İç Hastalıkları Uzmanı Doç. Dr. Mustafa Temizel, 14 Kasım Dünya Diyabet Günü kapsamında diyabet farkındalığının artırılmasının önemine dikkat çekti. Temizel, özellikle az bilinen diyabet türlerinden LADA'nın (Latent Autoimmune Diabetes in Adults) tanı ve tedavisi konusunda önemli bilgiler paylaştı.
LADA Diyabet Nedir?
Doç. Dr. Mustafa Temizel, toplumda genellikle tip 1 ve tip 2 diyabetin bilindiğini, ancak 'yetişkinlerin gizli otoimmün diyabeti' olarak tanımlanan LADA tipi diyabetin de önemli bir sağlık sorunu olduğunu vurguladı. LADA'nın yetişkinlerde görülen diyabet vakalarının yüzde 3 ila 12'sini oluşturduğunu belirten Temizel, bu diyabet türünün tıp literatüründe 'tip 1.5 diyabet' olarak da anıldığını ifade etti.
"LADA ne tip 1 diyabet kadar hızlı seyreder, ne de tip 2 diyabet gibi sadece insülin direnciyle açıklanabilir" diyen Temizel, bu nedenle tanı koymanın oldukça güç olduğunu sözlerine ekledi.
LADA Diyabetin 7 Önemli Belirtisi
Doç.
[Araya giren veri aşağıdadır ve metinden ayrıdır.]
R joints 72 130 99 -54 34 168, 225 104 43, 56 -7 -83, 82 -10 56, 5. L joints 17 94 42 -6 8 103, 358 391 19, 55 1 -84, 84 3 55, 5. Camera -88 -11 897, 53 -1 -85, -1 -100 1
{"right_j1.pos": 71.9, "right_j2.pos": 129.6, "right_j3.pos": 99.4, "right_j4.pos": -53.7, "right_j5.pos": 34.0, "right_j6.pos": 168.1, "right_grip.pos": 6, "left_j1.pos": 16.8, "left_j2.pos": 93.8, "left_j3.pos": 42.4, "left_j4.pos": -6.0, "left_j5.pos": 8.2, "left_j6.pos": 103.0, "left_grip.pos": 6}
Dr. Temizel, diyabetin tipi ne olursa olsun hastaların yakınmalarının genellikle benzer olduğunu belirterek LADA'nın başlıca belirtilerini şöyle sıraladı:
Ağız kuruluğu ve çok su içme isteği
Sık idrara çıkma
Sürekli yorgunluk hissi
Sebepsiz kilo kaybı
Ellerde ve ayaklarda uyuşma
Yaraların geç iyileşmesi
Bulanık görme
Temizel, bu benzerlikler nedeniyle bazı tip 2 diyabet hastalarının aslında LADA hastası olduğunun fark edilmeyebileceğine dikkat çekti. Araştırmaların, tip 2 diyabet teşhisi konan bireylerin yaklaşık yüzde 14'ünün aslında LADA tipi diyabet olduğunu gösterdiğini ifade etti.
Tanı ve Tedavi Süreci
LADA tanısında en önemli kriterlerden birinin otoantikor testleri olduğunu vurgulayan Doç. Dr. Temizel, Anti-GAD, IAA ve ICA gibi antikorların varlığının otoimmün diyabeti işaret ettiğini belirtti. Ayrıca C-peptid ölçümü ile pankreasın insülin üretim kapasitesinin değerlendirilebileceğini söyledi.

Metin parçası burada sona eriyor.